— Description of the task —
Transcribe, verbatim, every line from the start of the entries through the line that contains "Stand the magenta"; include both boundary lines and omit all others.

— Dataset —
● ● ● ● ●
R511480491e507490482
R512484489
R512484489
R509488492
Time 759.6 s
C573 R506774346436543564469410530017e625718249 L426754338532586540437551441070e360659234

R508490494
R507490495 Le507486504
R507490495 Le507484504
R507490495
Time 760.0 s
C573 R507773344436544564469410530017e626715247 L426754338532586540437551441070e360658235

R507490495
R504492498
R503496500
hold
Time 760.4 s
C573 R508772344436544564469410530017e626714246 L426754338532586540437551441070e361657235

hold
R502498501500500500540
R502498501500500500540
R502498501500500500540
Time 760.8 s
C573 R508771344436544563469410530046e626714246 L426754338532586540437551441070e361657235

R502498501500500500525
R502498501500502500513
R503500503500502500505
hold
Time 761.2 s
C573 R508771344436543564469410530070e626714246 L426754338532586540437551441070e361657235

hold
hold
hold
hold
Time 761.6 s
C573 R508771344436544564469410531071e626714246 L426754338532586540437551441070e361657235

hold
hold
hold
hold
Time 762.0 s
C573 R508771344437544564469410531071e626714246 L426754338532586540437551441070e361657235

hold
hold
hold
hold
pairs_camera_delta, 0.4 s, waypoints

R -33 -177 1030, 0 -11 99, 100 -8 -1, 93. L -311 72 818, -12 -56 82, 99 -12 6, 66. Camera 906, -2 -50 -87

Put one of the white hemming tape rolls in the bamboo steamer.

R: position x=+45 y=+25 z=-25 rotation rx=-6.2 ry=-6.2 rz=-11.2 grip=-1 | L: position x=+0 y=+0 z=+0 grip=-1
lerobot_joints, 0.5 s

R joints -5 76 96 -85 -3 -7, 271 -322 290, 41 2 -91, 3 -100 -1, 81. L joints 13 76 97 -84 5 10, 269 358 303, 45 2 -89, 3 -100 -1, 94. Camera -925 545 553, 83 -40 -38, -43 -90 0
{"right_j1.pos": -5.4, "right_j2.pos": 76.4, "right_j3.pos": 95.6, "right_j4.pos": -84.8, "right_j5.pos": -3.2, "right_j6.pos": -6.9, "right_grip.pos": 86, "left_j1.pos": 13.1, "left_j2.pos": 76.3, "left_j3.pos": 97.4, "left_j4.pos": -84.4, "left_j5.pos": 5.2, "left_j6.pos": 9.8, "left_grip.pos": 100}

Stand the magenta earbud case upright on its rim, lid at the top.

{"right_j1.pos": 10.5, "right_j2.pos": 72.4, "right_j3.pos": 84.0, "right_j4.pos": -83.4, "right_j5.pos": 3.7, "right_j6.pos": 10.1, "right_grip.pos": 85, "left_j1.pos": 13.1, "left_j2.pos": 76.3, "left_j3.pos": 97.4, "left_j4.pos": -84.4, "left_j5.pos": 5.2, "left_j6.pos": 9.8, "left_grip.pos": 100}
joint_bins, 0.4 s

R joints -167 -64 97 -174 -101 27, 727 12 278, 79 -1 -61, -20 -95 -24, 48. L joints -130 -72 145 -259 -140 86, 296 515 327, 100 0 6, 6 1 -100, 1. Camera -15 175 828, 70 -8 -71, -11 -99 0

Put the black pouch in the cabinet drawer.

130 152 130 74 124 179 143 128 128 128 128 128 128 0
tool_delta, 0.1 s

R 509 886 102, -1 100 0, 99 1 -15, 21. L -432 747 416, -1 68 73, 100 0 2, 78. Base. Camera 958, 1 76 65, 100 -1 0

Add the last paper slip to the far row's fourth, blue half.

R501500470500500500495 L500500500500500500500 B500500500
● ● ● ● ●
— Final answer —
R511480491e507490482
R512484489
R512484489
R509488492
Time 759.6 s
C573 R506774346436543564469410530017e625718249 L426754338532586540437551441070e360659234

R508490494
R507490495 Le507486504
R507490495 Le507484504
R507490495
Time 760.0 s
C573 R507773344436544564469410530017e626715247 L426754338532586540437551441070e360658235

R507490495
R504492498
R503496500
hold
Time 760.4 s
C573 R508772344436544564469410530017e626714246 L426754338532586540437551441070e361657235

hold
R502498501500500500540
R502498501500500500540
R502498501500500500540
Time 760.8 s
C573 R508771344436544563469410530046e626714246 L426754338532586540437551441070e361657235

R502498501500500500525
R502498501500502500513
R503500503500502500505
hold
Time 761.2 s
C573 R508771344436543564469410530070e626714246 L426754338532586540437551441070e361657235

hold
hold
hold
hold
Time 761.6 s
C573 R508771344436544564469410531071e626714246 L426754338532586540437551441070e361657235

hold
hold
hold
hold
Time 762.0 s
C573 R508771344437544564469410531071e626714246 L426754338532586540437551441070e361657235

hold
hold
hold
hold
pairs_camera_delta, 0.4 s, waypoints

R -33 -177 1030, 0 -11 99, 100 -8 -1, 93. L -311 72 818, -12 -56 82, 99 -12 6, 66. Camera 906, -2 -50 -87

Put one of the white hemming tape rolls in the bamboo steamer.

R: position x=+45 y=+25 z=-25 rotation rx=-6.2 ry=-6.2 rz=-11.2 grip=-1 | L: position x=+0 y=+0 z=+0 grip=-1
lerobot_joints, 0.5 s

R joints -5 76 96 -85 -3 -7, 271 -322 290, 41 2 -91, 3 -100 -1, 81. L joints 13 76 97 -84 5 10, 269 358 303, 45 2 -89, 3 -100 -1, 94. Camera -925 545 553, 83 -40 -38, -43 -90 0
{"right_j1.pos": -5.4, "right_j2.pos": 76.4, "right_j3.pos": 95.6, "right_j4.pos": -84.8, "right_j5.pos": -3.2, "right_j6.pos": -6.9, "right_grip.pos": 86, "left_j1.pos": 13.1, "left_j2.pos": 76.3, "left_j3.pos": 97.4, "left_j4.pos": -84.4, "left_j5.pos": 5.2, "left_j6.pos": 9.8, "left_grip.pos": 100}

Stand the magenta earbud case upright on its rim, lid at the top.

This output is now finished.